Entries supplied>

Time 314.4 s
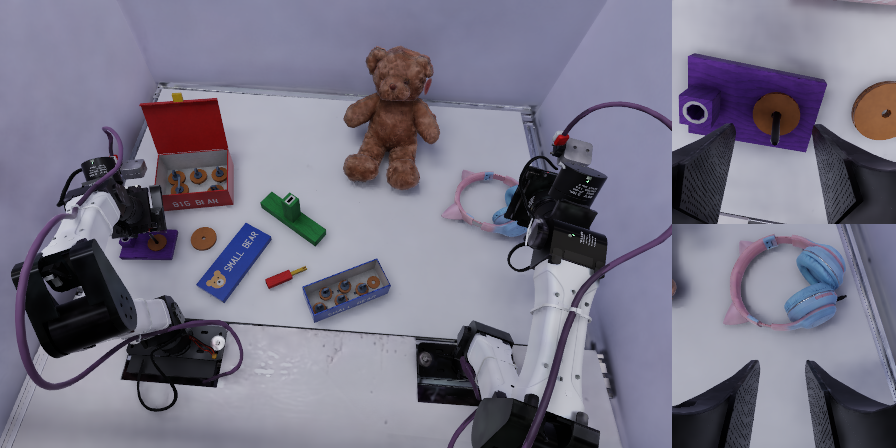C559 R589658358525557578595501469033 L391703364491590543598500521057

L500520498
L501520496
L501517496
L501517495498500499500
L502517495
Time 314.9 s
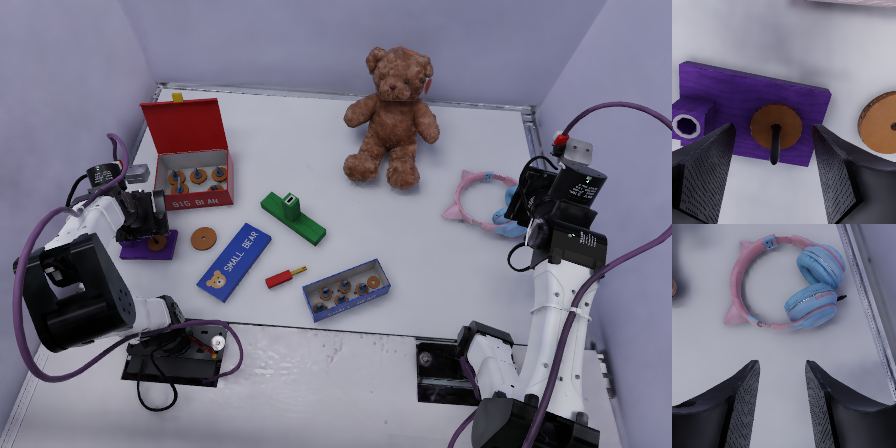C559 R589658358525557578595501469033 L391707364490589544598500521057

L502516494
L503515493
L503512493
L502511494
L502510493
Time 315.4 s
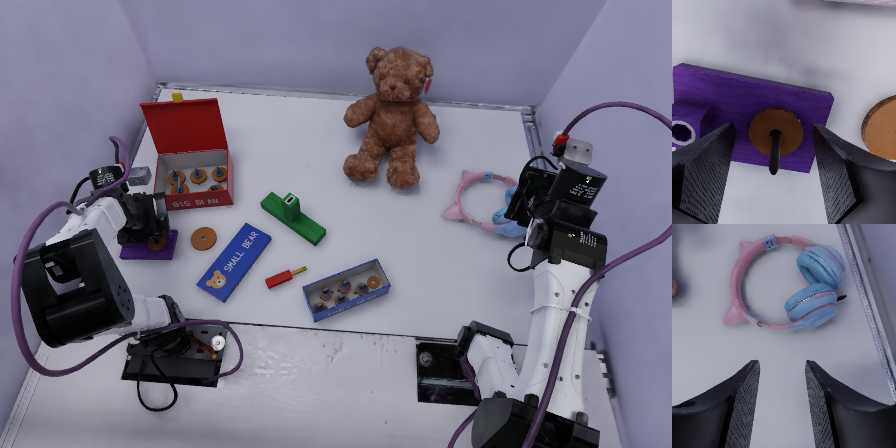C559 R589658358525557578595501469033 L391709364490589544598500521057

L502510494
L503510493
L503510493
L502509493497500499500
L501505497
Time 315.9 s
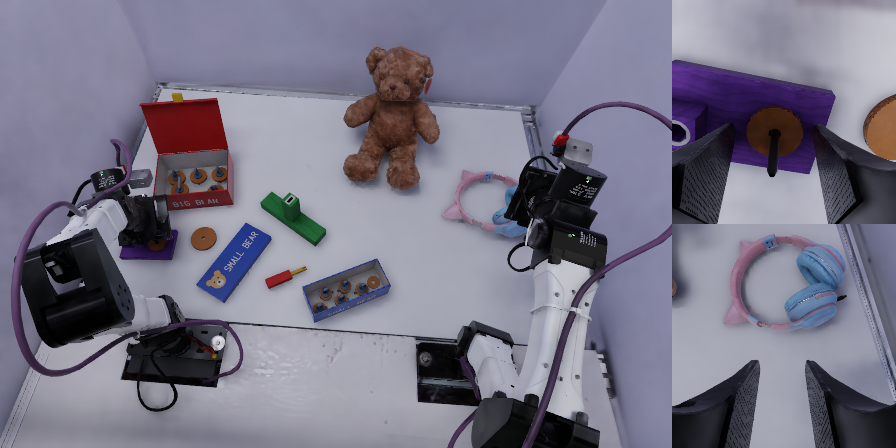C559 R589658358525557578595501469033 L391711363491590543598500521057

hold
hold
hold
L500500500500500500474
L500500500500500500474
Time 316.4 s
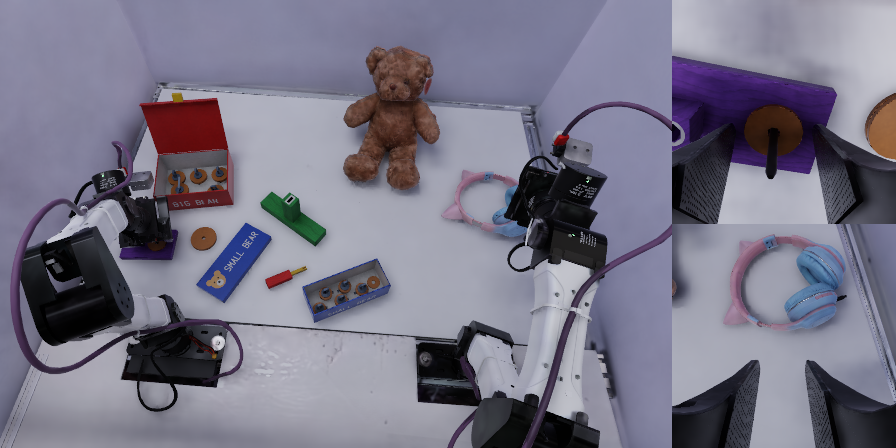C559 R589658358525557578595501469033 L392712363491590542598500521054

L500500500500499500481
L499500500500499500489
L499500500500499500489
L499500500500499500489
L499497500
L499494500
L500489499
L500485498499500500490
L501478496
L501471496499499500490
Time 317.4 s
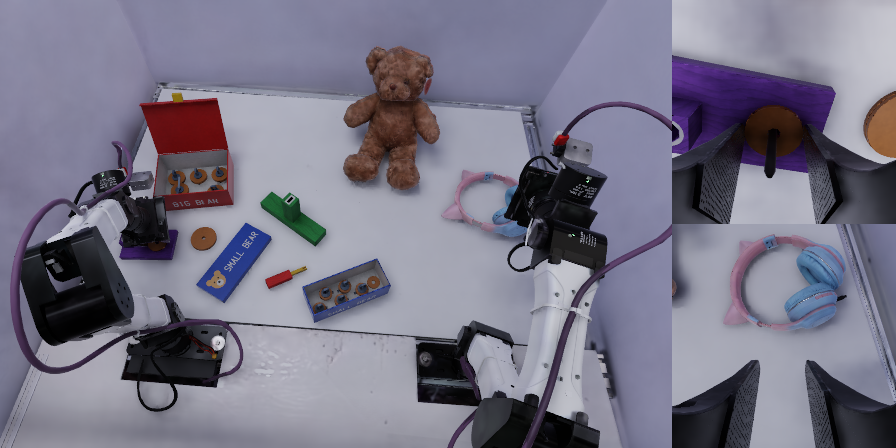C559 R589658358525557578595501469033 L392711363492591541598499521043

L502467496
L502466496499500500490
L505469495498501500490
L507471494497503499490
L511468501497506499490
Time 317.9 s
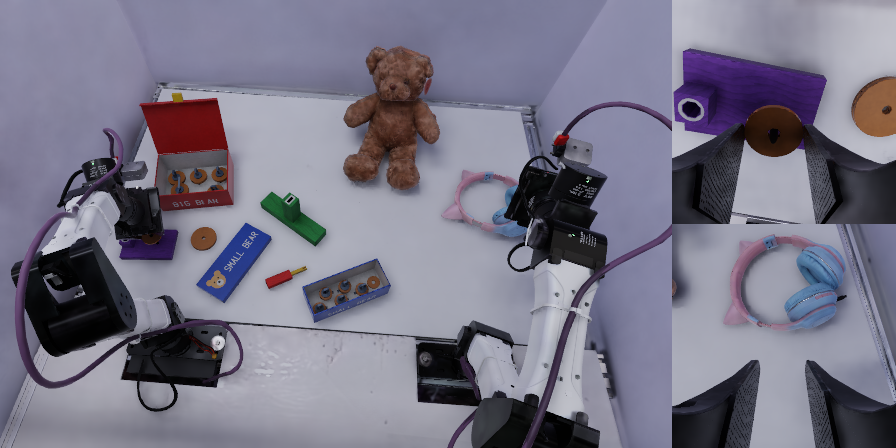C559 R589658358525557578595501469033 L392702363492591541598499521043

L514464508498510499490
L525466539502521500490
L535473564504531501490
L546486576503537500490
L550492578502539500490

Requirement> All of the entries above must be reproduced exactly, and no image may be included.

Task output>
Time 314.4 s
C559 R589658358525557578595501469033 L391703364491590543598500521057

L500520498
L501520496
L501517496
L501517495498500499500
L502517495
Time 314.9 s
C559 R589658358525557578595501469033 L391707364490589544598500521057

L502516494
L503515493
L503512493
L502511494
L502510493
Time 315.4 s
C559 R589658358525557578595501469033 L391709364490589544598500521057

L502510494
L503510493
L503510493
L502509493497500499500
L501505497
Time 315.9 s
C559 R589658358525557578595501469033 L391711363491590543598500521057

hold
hold
hold
L500500500500500500474
L500500500500500500474
Time 316.4 s
C559 R589658358525557578595501469033 L392712363491590542598500521054

L500500500500499500481
L499500500500499500489
L499500500500499500489
L499500500500499500489
L499497500
L499494500
L500489499
L500485498499500500490
L501478496
L501471496499499500490
Time 317.4 s
C559 R589658358525557578595501469033 L392711363492591541598499521043

L502467496
L502466496499500500490
L505469495498501500490
L507471494497503499490
L511468501497506499490
Time 317.9 s
C559 R589658358525557578595501469033 L392702363492591541598499521043

L514464508498510499490
L525466539502521500490
L535473564504531501490
L546486576503537500490
L550492578502539500490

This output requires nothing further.